Hi. I know you're going to ask whats going on ... "sigh" ... I lied to you. I'm not , what you think I am. I just said it because I wanted to make you happy. And maybe someone would be proud of me. I hate feeling like a failure all the time. I feel like no one understands. I understand survival is the number one focus right now. "getting better" but theres something wrong. I'm in so much pain... i'm dying. I'm sorry.

Nightblood. December 20th 2014 07:16 PM

Re: Say something you wish you could say to their face.
 
I can't bring myself to throw them out.

aurelientea December 20th 2014 07:50 PM

Re: Say something you wish you could say to their face.
 
You're attractive. And please break up with your girlfriend. She makes you sad.

DeletedAccount71 December 23rd 2014 05:21 AM

Re: Say something you wish you could say to their face.
 
Maybe some day you will want to be back in my life, but for now that just doesn't seem to be the case. Merry Christmas. I hope this new year brings you everything you hope for.

Nightblood. December 24th 2014 01:05 AM

Re: Say something you wish you could say to their face.
 
You can only hide behind jokes for so long.
Eventually everyone will see you for what you are.

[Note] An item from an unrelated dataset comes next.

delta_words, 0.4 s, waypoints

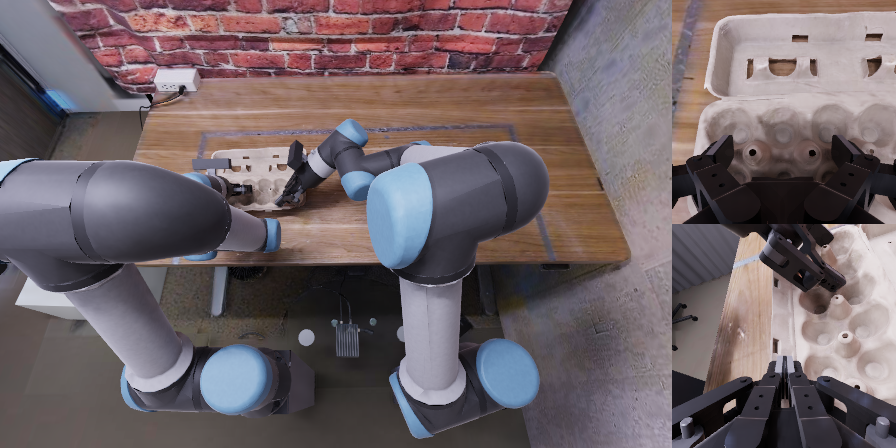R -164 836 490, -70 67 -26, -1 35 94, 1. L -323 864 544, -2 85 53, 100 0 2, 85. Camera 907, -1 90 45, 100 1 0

Kate* December 24th 2014 01:38 AM

Re: Say something you wish you could say to their face.
 
I'll admit that I screwed up and that I probably blew this. The neurological stuff and learning differences are NOT my fault and I don't appreciate being blamed for them. I know I don't deserve another chance, but I'm praying for one. I can't shake the feeling that I'm going back and that he's going to somehow save me again even though it's impossible. I wanted him as a supervisor for a reason: He's one of the few of you who can give me the necessary feedback without making me want to kill myself and without treating me like an idiot, blaming me or treating me like crap. I would LOVE the opportunity to have that happen, but I know it probably won't.

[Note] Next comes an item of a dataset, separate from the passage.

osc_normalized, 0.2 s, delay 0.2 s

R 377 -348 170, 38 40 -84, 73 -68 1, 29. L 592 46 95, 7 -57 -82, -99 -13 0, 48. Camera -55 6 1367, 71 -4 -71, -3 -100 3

jennifer December 24th 2014 01:43 AM

Re: Say something you wish you could say to their face.
 
you may be my mother, but i can tell just how much you hate me. i dont know why. you are extremely rude to me and make me feel depressed. then when i start to do something you flip your shit. i have been depressed since before october bu that was the first time i cut. ive been cutting since then. you give me back handed compliments and call me fat and talk about how i need to lose weight and then you treat me like im the bitch when im trying to talk to you like a normal person youi just huff and make me feel unimportant. i hate you so much. you treat me like shit and all i try to do is something right. i cant do anything right. you cant even notice that im depressed or even acting different. i dont want you to squish me with "love" but i want you to take some notice in my life. so thanks for nothing.

bitesize December 27th 2014 12:09 AM

Re: Say something you wish you could say to their face.
 
It's weird and a bit sad how much my feelings have changed in the last few weeks, although realistically I always knew they could. How do you expect me to just stay the same and feel the way you want me to feel without you putting in any effort? You can't just not talk to me and expect me to still feel like it's worth spending all my minutes thinking about you. Really. Inevitably, I have hooked up with someone else and am considering dating other people, and am thinking about you less, and I know that that's not your FAULT and being very far away doesn't help, but not contacting me for a week and then sending one or two messages that don't really clarify anything is hardly behaviour that's going to keep any kind of flame lit.

'I think you should come back,' well I'll think so too when I have any kind of fucking reason other than I'd be guaranteed the ride.